The panel has also listed amongst its shortlisted conclusions that the job situation has never been worse. “The Labour Force Participation Rate is at a historic low of 40.38 per cent and the unemployment rate stands at 7.83 per cent,” Chidambaram said.

The committee has reiterated the party’s charge that social services expenditure as a proportion of total expenditure has fallen to an average of five per cent in eight years from an average of nine per cent in the 10 years between 2004 and 2014.

While noting that the external situation has added to the pressures on the economy, the panel feels that the government appears clueless on the ways to deal with these developments. It has pointed out that USD 22 billion has flowed out of the country in the last seven months, the foreign exchange reserves have depleted by USD 36 billion and the exchange rate stands at Rs 77.48 to a dollar, the highest ever.

It has suggested that a comprehensive review would also be justified by the health and education outcomes as revealed by the Annual State of Education Report 2021 and the National Family Health Survey-5.

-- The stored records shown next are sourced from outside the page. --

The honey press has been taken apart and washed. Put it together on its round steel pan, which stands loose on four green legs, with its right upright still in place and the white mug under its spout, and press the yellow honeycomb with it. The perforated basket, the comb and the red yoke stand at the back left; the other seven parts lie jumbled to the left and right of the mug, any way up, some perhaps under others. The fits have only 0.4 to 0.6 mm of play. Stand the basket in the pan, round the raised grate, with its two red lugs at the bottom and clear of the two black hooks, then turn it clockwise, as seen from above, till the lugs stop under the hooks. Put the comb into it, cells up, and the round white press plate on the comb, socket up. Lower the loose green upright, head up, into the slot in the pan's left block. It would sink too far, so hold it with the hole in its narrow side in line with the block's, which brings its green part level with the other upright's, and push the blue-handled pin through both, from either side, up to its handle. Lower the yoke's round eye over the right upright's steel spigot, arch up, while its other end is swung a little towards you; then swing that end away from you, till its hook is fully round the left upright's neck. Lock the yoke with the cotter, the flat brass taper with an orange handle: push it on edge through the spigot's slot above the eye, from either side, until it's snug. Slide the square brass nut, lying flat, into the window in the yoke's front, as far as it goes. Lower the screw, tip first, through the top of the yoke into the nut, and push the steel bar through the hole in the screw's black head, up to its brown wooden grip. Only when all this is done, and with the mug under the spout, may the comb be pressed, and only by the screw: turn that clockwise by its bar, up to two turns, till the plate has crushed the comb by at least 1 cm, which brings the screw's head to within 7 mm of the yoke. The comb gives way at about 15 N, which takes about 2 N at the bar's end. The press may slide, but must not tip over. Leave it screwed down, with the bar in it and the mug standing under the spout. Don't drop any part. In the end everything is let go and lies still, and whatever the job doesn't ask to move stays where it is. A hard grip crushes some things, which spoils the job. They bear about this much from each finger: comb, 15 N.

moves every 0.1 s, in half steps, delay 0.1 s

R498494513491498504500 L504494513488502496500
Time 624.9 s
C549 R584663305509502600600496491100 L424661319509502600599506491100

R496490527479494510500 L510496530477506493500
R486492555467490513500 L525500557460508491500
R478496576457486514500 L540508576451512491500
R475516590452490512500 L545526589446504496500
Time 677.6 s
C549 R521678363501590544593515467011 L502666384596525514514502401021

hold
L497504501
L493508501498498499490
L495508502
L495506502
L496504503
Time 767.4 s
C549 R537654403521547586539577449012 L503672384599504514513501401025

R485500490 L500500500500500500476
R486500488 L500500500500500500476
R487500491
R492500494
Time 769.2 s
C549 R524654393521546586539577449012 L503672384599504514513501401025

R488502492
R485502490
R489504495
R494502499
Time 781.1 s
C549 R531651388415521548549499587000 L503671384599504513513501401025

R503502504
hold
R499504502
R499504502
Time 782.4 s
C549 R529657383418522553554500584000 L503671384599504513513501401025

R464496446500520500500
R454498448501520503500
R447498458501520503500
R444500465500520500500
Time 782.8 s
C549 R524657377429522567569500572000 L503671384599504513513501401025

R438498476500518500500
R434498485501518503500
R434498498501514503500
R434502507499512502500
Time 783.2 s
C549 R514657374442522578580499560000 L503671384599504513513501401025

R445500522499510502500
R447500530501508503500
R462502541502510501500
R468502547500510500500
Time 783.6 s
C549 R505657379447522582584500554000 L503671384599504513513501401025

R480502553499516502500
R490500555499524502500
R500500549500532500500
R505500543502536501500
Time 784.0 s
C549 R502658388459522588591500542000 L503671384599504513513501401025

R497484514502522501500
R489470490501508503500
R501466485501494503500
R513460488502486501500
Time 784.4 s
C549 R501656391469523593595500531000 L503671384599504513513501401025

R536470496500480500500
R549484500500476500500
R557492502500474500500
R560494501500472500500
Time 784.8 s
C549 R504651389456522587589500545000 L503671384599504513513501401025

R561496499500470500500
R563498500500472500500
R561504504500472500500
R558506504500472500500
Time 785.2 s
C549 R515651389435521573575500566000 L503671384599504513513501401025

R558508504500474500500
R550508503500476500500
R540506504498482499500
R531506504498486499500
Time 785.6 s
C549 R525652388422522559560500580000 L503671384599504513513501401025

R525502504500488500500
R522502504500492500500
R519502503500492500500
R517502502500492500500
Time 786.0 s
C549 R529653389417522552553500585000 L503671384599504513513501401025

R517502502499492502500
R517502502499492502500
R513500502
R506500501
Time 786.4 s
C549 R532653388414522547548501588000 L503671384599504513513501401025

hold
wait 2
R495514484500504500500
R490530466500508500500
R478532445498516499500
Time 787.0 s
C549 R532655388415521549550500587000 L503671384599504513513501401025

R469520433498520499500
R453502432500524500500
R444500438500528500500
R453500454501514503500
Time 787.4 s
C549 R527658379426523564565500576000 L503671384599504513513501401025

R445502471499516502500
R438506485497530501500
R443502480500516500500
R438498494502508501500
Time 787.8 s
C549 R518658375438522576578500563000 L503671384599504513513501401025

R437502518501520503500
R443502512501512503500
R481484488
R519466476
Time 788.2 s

Claiming that even finance ministers of BJP-ruled states have expressed dismay at the complete breakdown of trust between the Centre and the states, Chidambaram said it was emphasised in the panel meetings that the time is ripe for a comprehensive review of Centre-States fiscal relations. “The consequences of the poorly-drafted and unfairly-implemented GST laws brought in by the Modi government in 2017 are there for everyone to see. The States’ fiscal position is fragile as never before and needs urgent remedial measures,” Chidambaram said.

In response to a question, he said that the states’ GST dues should be paid to them immediately and the time period for payment of compensation to the states should be extended by at least three years.